The next Filmstar show is on Sunday, August 5th at NorthStar Bar, where we will have the pleasure of sharing the bill with the darling boys of Venice Sunlight.

You should come.

Filed Under: Filmstar, recording, rehearsal, thoughts Tagged With: arrangement, click tracks, syncopation

Photo Shoot with Filmstar

June 10, 2012 by krisis

Editor’s Note: This post was drafted on this date but not finished or published. I believe that at the time I was waiting for one of the photos from the shoot to add to it. I’ve retroactively published it as one of my last written accounts of Filmstar prior to the band dissolving in September of the same year.

Being in a band involves a lot of activities other than playing music – organizing cables, sending emails, promoting shows, and posing for photos, among many other administrative and hard labor tasks.

You might assume photo shoots are the most fun of all the non-music-playing options. I mean, who can argue with being glamorous and having a photographer follow you around for a day?

I’ll admit, that part is pretty fun. But as someone who occasionally manages photo shoots for a living, I know it’s not all lipgloss and striking a pose. There is a lot of organization that goes into a good photo shoot, and when it is lacking it the quality of your photos can become a matter of chance.

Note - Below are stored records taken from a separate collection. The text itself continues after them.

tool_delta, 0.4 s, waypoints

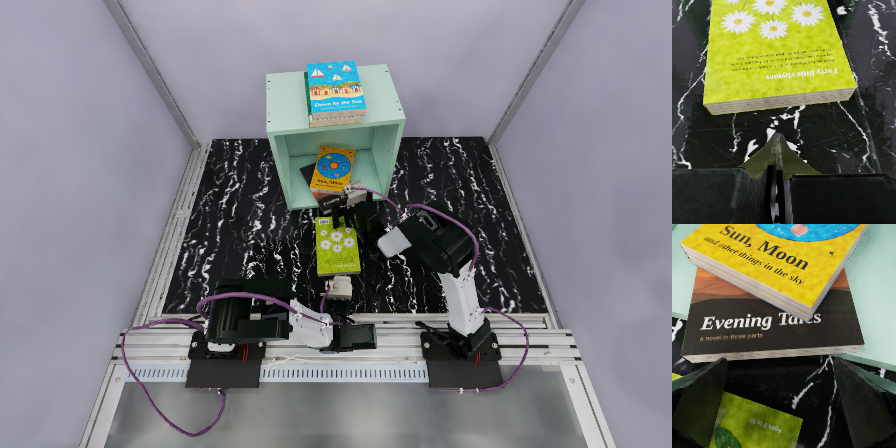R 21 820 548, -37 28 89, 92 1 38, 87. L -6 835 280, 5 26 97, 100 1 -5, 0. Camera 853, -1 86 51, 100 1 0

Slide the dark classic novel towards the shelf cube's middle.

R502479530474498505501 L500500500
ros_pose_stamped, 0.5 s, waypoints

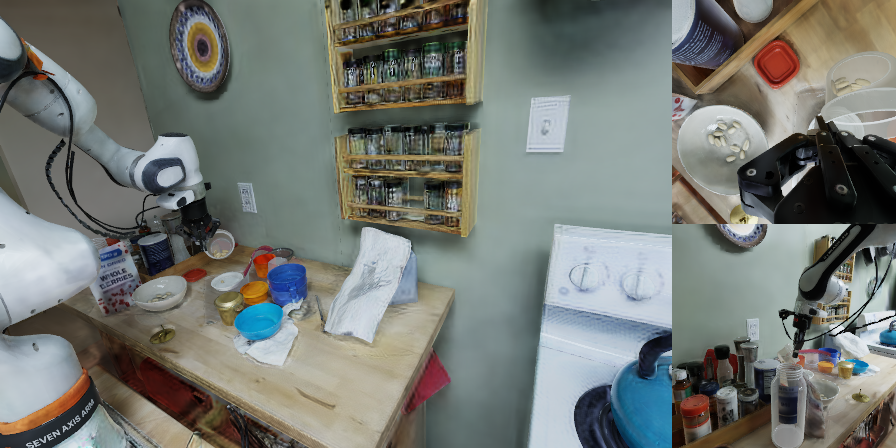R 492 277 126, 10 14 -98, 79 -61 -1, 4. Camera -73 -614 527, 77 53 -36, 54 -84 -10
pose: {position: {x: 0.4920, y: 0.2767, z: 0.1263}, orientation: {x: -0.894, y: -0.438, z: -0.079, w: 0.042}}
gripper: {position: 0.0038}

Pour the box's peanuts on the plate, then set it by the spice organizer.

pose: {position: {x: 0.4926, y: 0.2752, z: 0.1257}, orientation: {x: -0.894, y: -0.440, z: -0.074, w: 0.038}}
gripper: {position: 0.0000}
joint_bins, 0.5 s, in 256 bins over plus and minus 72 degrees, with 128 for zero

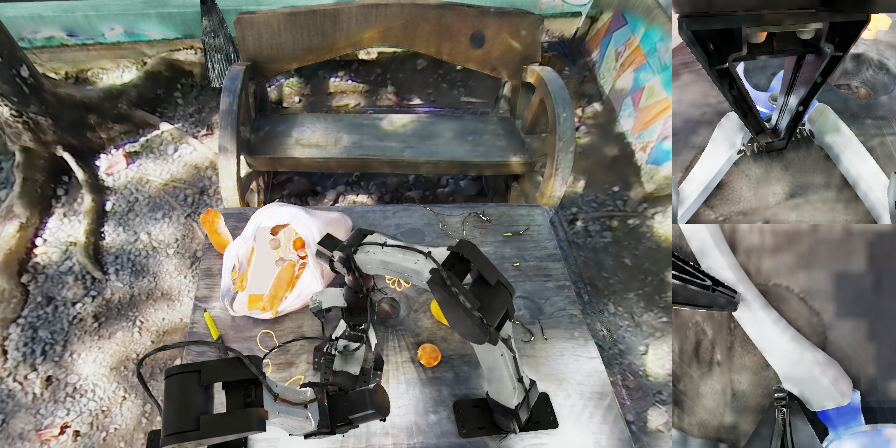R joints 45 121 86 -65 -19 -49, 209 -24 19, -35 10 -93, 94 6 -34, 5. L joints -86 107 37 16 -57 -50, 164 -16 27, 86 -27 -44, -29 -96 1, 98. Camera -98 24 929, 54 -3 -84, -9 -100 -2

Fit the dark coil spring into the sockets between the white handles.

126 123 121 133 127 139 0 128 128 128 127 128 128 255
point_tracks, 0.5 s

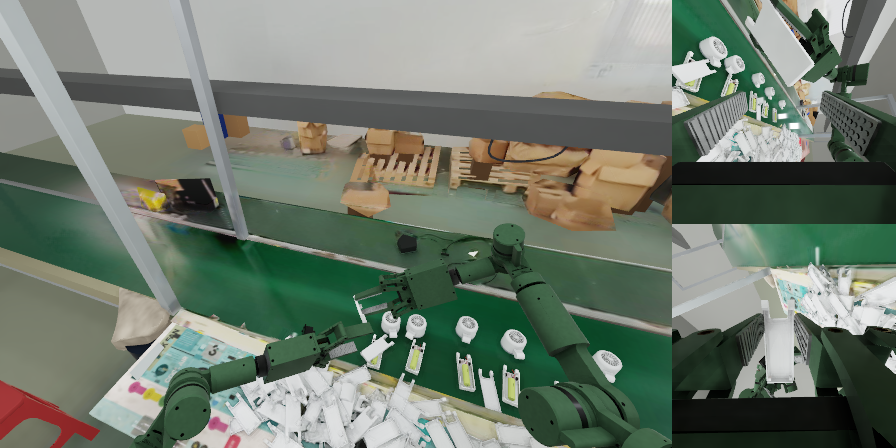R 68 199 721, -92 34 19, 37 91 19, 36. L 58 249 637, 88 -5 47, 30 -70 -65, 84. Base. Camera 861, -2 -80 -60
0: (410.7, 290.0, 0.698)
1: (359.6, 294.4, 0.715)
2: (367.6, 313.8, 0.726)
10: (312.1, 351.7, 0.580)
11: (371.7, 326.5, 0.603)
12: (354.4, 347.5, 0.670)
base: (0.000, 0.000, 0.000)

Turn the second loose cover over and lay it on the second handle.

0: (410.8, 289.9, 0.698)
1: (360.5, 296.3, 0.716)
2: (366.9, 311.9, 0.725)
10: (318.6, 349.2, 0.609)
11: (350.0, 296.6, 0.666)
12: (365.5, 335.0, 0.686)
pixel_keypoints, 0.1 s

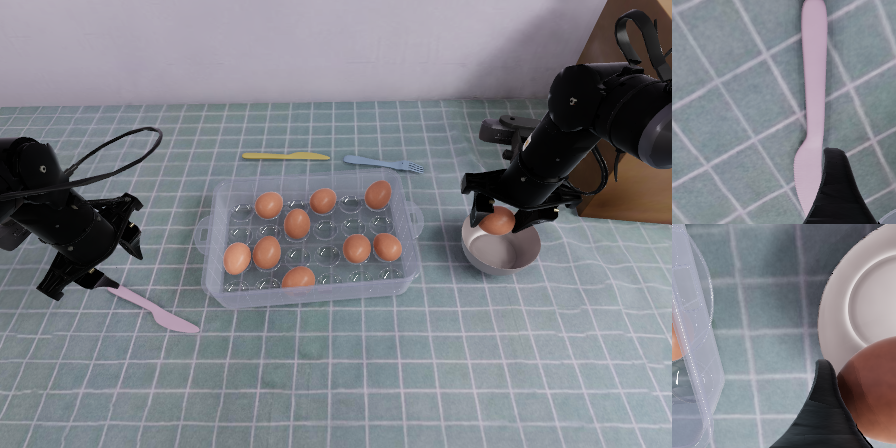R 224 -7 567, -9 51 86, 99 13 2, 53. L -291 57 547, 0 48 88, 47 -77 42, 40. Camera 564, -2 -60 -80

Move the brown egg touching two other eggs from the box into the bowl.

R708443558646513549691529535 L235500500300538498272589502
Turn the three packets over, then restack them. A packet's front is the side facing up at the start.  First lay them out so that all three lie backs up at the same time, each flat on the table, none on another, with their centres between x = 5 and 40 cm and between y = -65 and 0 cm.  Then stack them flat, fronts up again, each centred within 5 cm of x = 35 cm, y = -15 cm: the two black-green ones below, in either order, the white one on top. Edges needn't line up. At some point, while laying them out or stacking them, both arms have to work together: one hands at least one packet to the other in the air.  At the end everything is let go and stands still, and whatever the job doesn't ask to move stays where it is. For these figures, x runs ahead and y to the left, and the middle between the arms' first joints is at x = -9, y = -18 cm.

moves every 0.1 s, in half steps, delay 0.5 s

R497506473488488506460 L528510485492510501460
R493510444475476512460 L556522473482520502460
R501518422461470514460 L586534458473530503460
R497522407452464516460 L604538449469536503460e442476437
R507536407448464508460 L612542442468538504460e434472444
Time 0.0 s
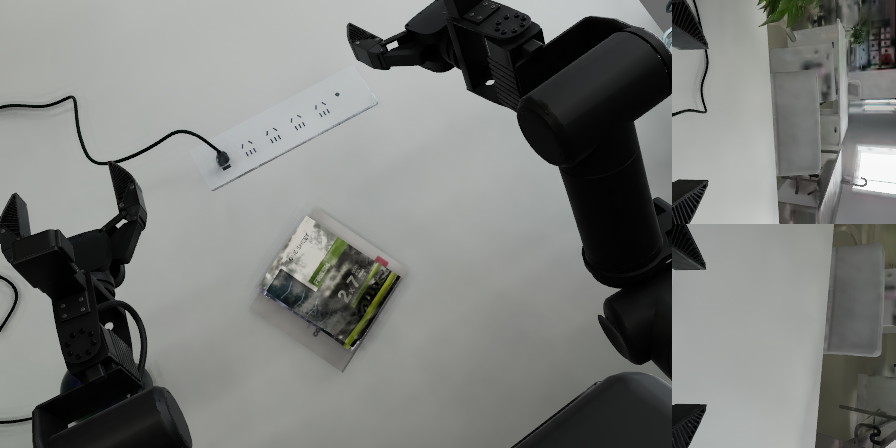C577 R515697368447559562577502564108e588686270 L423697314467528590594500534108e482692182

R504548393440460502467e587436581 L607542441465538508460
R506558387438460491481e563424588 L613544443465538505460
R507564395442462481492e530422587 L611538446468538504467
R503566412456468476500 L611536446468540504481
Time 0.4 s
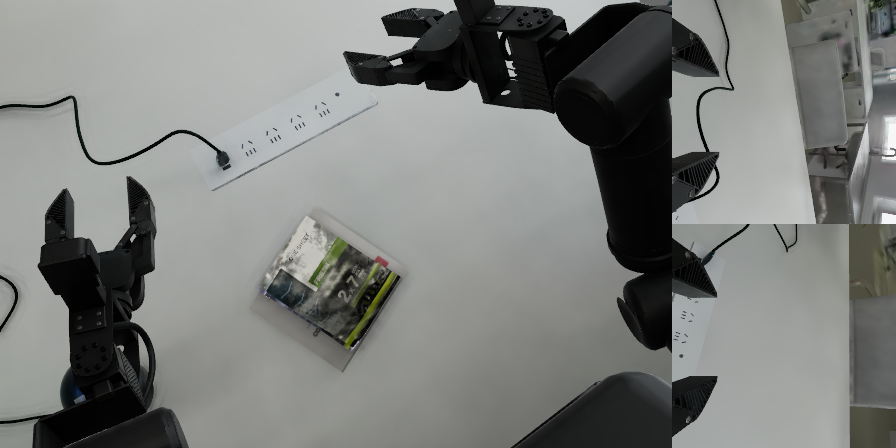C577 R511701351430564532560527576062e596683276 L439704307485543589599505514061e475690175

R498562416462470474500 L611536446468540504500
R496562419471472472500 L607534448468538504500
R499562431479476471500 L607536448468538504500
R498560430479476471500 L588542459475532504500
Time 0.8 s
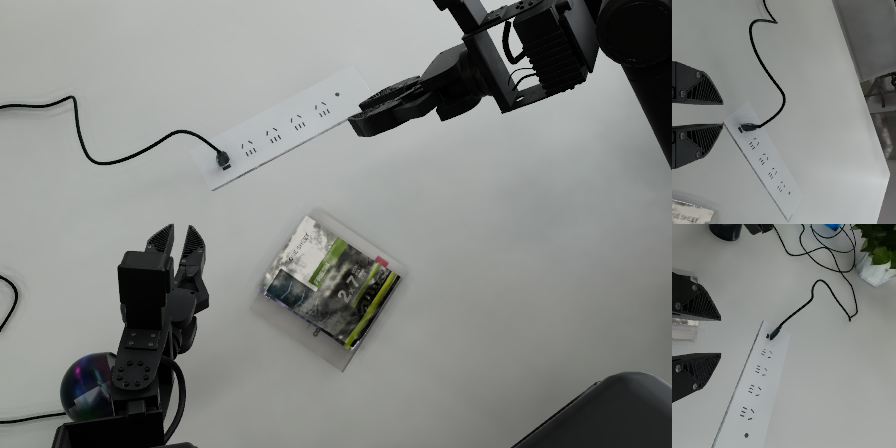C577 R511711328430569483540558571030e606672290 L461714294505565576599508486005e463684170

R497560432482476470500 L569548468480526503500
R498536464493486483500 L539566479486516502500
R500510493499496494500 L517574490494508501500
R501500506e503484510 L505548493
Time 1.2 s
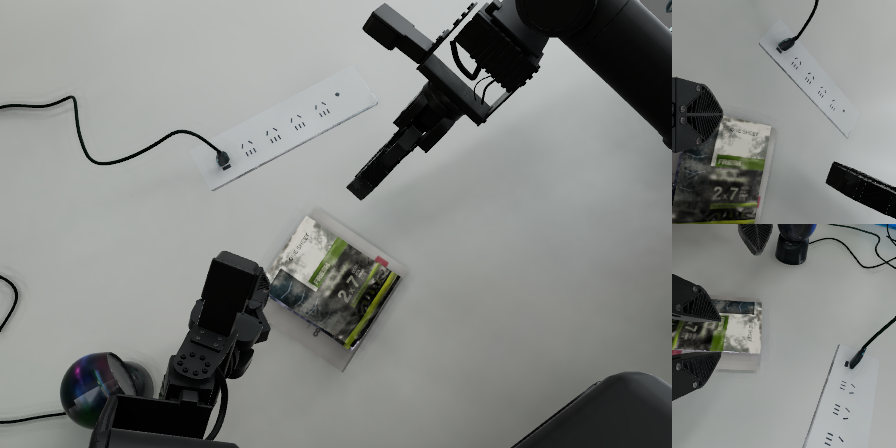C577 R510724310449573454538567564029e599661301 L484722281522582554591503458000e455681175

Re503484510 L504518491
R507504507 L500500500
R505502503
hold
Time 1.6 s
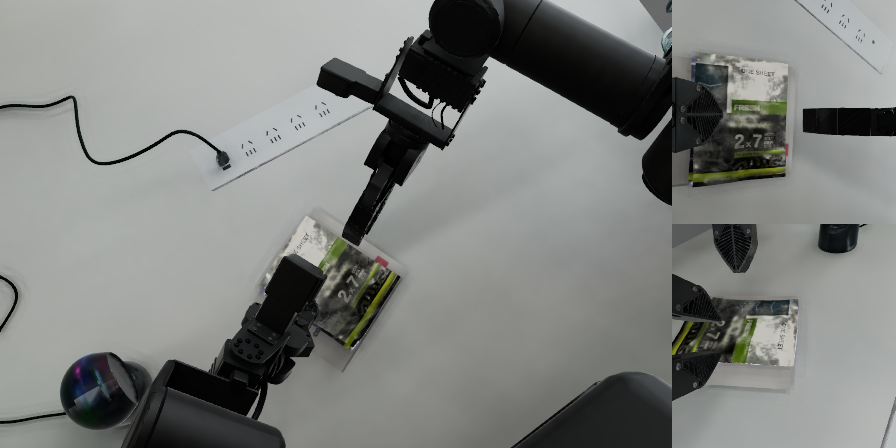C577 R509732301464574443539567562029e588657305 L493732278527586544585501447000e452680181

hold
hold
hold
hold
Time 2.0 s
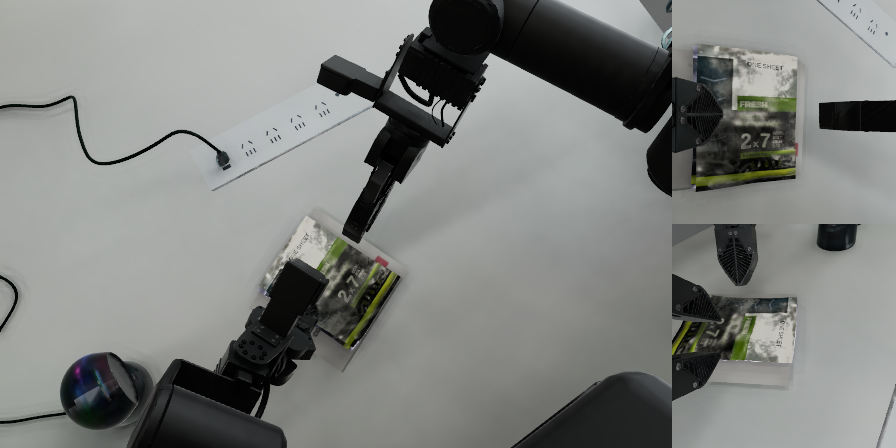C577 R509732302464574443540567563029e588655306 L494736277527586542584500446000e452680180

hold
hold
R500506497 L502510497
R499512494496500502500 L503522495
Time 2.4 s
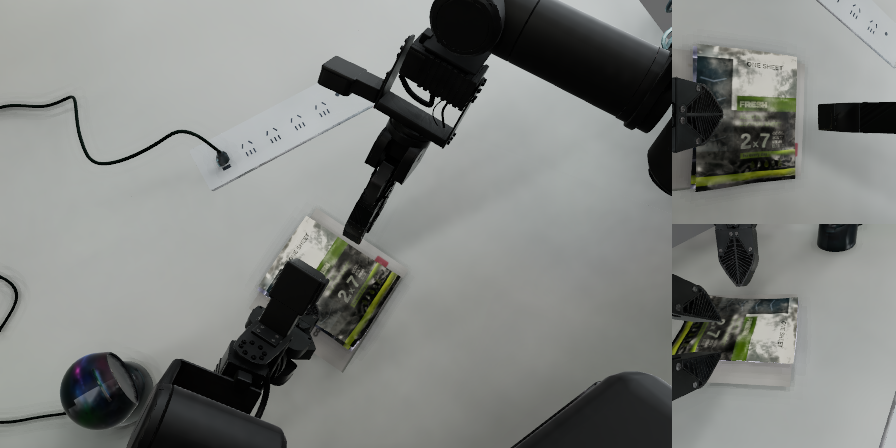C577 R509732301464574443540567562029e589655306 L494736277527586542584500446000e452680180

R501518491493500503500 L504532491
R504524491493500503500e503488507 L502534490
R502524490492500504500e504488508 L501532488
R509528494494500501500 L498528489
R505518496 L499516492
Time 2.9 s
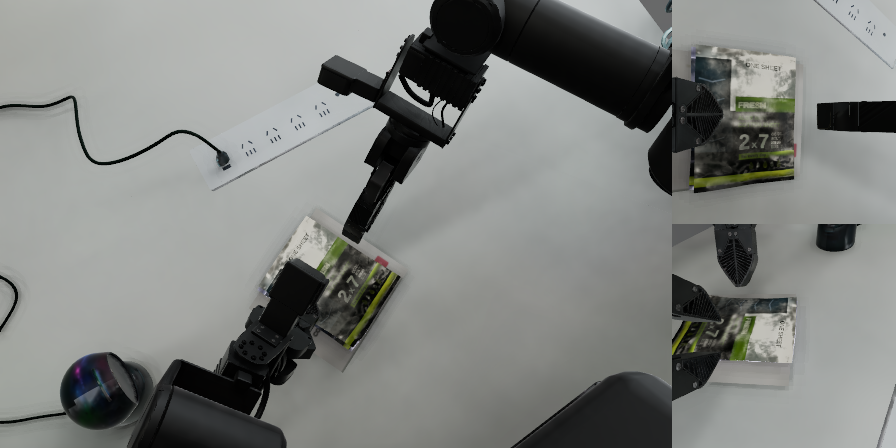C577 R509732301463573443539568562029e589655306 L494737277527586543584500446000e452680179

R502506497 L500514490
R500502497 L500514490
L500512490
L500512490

That whole diatribe is for another time.

On Saturday all of Filmstar convened at new drummer Brad’s house in Northern Liberties, along with longtime fan Jake (not Arcati Crisis Jake), who was our photographer for the day. I’ve resisted in appearing in band photos since I joined, as I’m still technically a contracted player and not a band member, but with half of the band from the prior photos gone I had to submit to finally stepping in front of the camera.

We started out in an underpass. I know – bands and their brick walls, fences, and urban decay. So tiresome. Except, this particular underpass was rife with colorful, artful graffiti – some of which was dedicated to the recently deceased artist Moebius. So, not your typical graffiti. We also lugged a massive old monitor cabinet with us from Brad’s house to sit on and pose around. A great shot can be just a single prop away.

After the underpass we were intent on finding some other picturesque NoLibs locations to shoot. We had a few favorite bars in mind, but hadn’t had a chance to call ahead and ask for permission.

We walked towards Girard Avenue, debating the best approaches to springing a photo shoot on an unexpecting bartender, when we passed a fantastical wonderland of vintage lighting. It was a lighting fixture warehouse, whose massive load-in ramp was marked with a felled art deco lighting fixture that was flanked with high-backed chairs bearing decommissioned chandeliers.

Glam Decay. The perfect playground for Filmstar.

It turned out that the shop’s owner was a former owner of JC Dobbs from its 80s heyday. You find these sorts of connections all around Philly. He regaled us with stories of a young Kurt Cobain and renting light fixtures to Angelina Jolie movies while we scouted his shop for interesting photos. Well, I mean, the whole place was interesting photos, but we were trying to find one that we would look good standing in.

Feeling quite ingenious and victorious after our impromptu location, we headed into the bars and did what any intrepid band of beer-appreciators would do in that situation – we turned our photo shoot into a bar crawl. In an effort to not have to ask awkward questions about photography, we simply ordered a round of beers at each one.

This had the added bonus of loosening us up a bit. Not that we weren’t loose and gorgeous in our pictures already.